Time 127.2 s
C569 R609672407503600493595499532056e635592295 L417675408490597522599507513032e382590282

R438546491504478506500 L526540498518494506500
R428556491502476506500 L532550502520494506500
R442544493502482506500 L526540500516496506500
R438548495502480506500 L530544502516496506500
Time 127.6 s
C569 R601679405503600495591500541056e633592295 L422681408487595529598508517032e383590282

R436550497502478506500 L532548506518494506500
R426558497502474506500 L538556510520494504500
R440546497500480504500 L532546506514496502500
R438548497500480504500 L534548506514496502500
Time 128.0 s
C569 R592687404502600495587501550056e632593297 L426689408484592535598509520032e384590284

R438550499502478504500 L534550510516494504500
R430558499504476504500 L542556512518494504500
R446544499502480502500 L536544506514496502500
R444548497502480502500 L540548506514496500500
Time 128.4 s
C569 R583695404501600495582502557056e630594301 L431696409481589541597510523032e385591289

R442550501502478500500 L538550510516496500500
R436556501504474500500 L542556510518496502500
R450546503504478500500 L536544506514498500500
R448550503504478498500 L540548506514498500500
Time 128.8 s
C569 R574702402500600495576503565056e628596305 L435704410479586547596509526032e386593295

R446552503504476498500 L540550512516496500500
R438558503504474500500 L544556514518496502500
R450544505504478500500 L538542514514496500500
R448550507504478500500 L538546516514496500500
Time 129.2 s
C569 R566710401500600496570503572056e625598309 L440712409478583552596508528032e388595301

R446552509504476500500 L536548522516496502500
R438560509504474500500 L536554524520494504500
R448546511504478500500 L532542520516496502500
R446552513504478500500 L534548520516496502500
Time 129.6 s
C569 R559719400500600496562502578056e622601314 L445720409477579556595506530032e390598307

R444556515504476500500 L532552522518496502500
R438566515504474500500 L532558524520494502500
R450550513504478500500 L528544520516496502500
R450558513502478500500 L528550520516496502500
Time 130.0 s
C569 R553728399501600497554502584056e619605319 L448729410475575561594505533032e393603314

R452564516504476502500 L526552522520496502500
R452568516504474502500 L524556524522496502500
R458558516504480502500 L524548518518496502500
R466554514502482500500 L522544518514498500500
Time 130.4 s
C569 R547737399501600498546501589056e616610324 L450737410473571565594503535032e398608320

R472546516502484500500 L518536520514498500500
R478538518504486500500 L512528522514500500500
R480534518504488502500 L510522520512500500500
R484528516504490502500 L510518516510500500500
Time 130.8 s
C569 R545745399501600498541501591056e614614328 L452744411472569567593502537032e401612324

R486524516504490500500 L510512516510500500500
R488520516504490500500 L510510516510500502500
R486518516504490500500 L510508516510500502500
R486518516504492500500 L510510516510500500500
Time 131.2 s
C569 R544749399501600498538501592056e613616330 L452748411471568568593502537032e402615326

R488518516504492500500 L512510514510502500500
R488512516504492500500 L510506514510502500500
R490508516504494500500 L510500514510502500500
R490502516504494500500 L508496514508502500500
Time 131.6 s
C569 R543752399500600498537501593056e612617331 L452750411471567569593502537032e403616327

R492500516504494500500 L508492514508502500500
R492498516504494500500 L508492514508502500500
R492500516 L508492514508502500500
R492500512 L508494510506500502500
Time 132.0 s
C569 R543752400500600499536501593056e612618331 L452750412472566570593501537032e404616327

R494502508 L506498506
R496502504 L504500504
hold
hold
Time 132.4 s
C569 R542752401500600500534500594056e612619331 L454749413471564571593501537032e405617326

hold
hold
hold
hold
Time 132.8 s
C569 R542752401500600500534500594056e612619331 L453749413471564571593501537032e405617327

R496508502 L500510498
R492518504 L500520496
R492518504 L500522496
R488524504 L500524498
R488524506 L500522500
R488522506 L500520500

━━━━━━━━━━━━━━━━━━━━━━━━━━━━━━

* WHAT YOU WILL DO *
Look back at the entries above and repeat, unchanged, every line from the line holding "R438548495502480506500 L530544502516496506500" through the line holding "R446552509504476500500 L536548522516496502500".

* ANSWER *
R438548495502480506500 L530544502516496506500
Time 127.6 s
C569 R601679405503600495591500541056e633592295 L422681408487595529598508517032e383590282

R436550497502478506500 L532548506518494506500
R426558497502474506500 L538556510520494504500
R440546497500480504500 L532546506514496502500
R438548497500480504500 L534548506514496502500
Time 128.0 s
C569 R592687404502600495587501550056e632593297 L426689408484592535598509520032e384590284

R438550499502478504500 L534550510516494504500
R430558499504476504500 L542556512518494504500
R446544499502480502500 L536544506514496502500
R444548497502480502500 L540548506514496500500
Time 128.4 s
C569 R583695404501600495582502557056e630594301 L431696409481589541597510523032e385591289

R442550501502478500500 L538550510516496500500
R436556501504474500500 L542556510518496502500
R450546503504478500500 L536544506514498500500
R448550503504478498500 L540548506514498500500
Time 128.8 s
C569 R574702402500600495576503565056e628596305 L435704410479586547596509526032e386593295

R446552503504476498500 L540550512516496500500
R438558503504474500500 L544556514518496502500
R450544505504478500500 L538542514514496500500
R448550507504478500500 L538546516514496500500
Time 129.2 s
C569 R566710401500600496570503572056e625598309 L440712409478583552596508528032e388595301

R446552509504476500500 L536548522516496502500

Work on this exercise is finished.